Antigua bevalt ons prima. Het eiland is droog en het landschap doet ons aan Zuid Spanje denken. Langs de kust een aaneenschakeling van mooie baaien. Het ene strand is nog witter dan het andere en meestal zijn ze nagenoeg verlaten en ongerept.Het water is blauwer dan blauw. Er is niets zo fijn als een wit strand voor je alleen te hebben, te wandelen langs de vloedlijn met de voeten in het water, vanuit de ooghoeken te spieden naar mooie schelpen, en te genieten van de warme zon op je rug.

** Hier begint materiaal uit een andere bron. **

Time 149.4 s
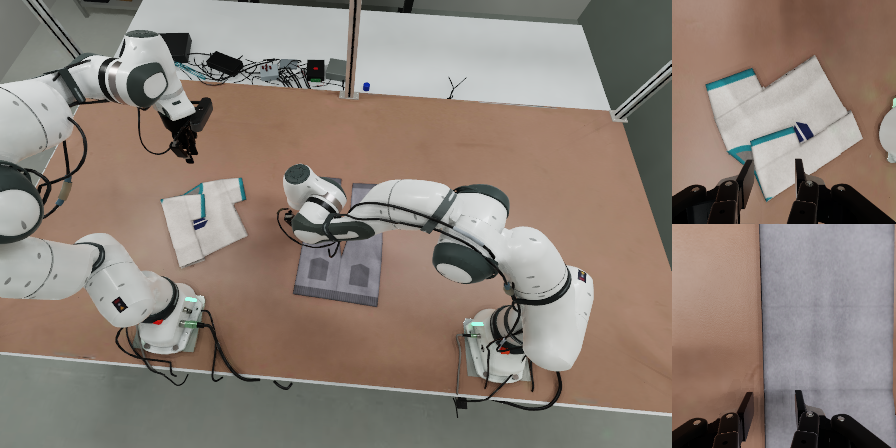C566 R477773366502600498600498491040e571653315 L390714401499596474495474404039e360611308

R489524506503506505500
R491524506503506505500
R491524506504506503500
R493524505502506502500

We “ hoppen” van baai naar baai. We begonnen in het zuiden in English Harbour en volgden de westkust tot Deep Bay. We maakten wandelingen over rotspaden, beklommen heuvels om uit te komen bij een fort uit de tijd van Admiraal Nelson, belangrijk figuur in de Engelse geschiedenis ( 1758 – 1805), om te genieten van het uitzicht over de baai.
Het regent nu bijna niet meer sinds een maand. De nachten zijn minder warm en dat is wel prettig. Overdag halen we nog steeds 33 graden, maar we zwemmen en snorkelen veel en onder de zonnetenten is het prima vol te houden, zeker als het een beetje doorwaait.
Nu de laatste maand in het Carib is ingegaan begint het langzamerhand te kriebelen. In gedachten zijn we al met de terugreis bezig en Frits is begonnen aan het afwerken van een checklist. De tijd glipt ons tussen de vingers, hoe raar dat ook mag klinken.
Morgen vertrekken we naar het eiland St. Kitts.
We hoorden dat jullie inmiddels ook al op terrasjes kunnen genieten van de lente. Hopelijk blijft dat zo.